A pesar de la persistencia de la crisis sanitaria, la cual cobra miles de muertos y corrobora la incapacidad del actual gobierno para enfrentar la situación, a lo largo del país miles de iniciativas, algunas de ellas de creativa factura, se desarrollan, difundiendo el votar Apruebo y Convención Constitucional. En algún segmento del mundo popular se enarbola la tesis que una nueva Constitución no transforma de por si la actual situación repleta de injusticias y por lo tanto se relativiza la importancia de la confrontación del 25 de octubre. Frente a esa posición reafirmar que efectivamente una nueva Constitución no es una poción mágica, sino un instrumento, una llave necesaria para abrir las celdas que nos dejó la dictadura y que no hemos roto estos años de “transición”. Negarse a participar es negar el rol del movimiento popular, viendo el plebiscito del 25 de octubre como un hecho aislado y no como parte de un proceso que comenzó hace un año, que en definitiva marcó la búsqueda por modificar las relaciones de poder y por lo tanto, las fisuras, incomprensiones, debilidades, presentes en los sectores populares, serán utilizadas por los actuales detentores del poder, que nunca han sido generosos cuando se trata de compartirlo, para seguir manteniendo sus centenarias granjerías.

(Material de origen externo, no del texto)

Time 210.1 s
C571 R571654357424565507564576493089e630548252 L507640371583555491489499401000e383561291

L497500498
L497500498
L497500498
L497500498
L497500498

Sin duda, la lucha por transformar el sistema no concluye en este plebiscito próximo, tampoco con la elección de convencionales, ni siquiera cuando haya un cuerpo normativo escrito, que debemos exigir refrendar en otro plebiscito, para reemplazar la actual constitución. La lucha por las reivindicaciones populares es permanente y multidimensional: tiene expresiones en la lucha económica, en el combate contra el patriarcado, en la democratización del ejercicio de la política, en la lucha por la preservación del medio ambiente o el reconocimiento a nuestros pueblos originarios. Es desde luego más que un plebiscito, pero donde este plebiscito es necesario para avanzar.

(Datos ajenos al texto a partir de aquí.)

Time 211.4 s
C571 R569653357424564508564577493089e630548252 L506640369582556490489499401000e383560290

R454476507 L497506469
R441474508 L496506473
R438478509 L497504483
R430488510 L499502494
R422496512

Es necesario valorar las diferentes coordinaciones que han surgido en comunas, provincias y regiones en pos de lograr un decisor triunfo el 25 de octubre; pero también es necesario que estas coordinaciones no pueden instrumentalizarse en la perspectiva de lograr apoyos en los procesos electorales que se avecinan. A no dudarlo la unidad es deseable y necesaria cuando se trata de derrotar las posiciones más reaccionarias, pero debe partir de la premisa que debe construirse sobre la idea de una clara posición política, sin hegemonismos que a estas alturas resultan reminiscencias descontextualizadas y respetando las diferencias para luego no relativizar los compromisos del acuerdo. Esa es una historia en desarrollo cuyo primer capítulo cierra este 30 de septiembre.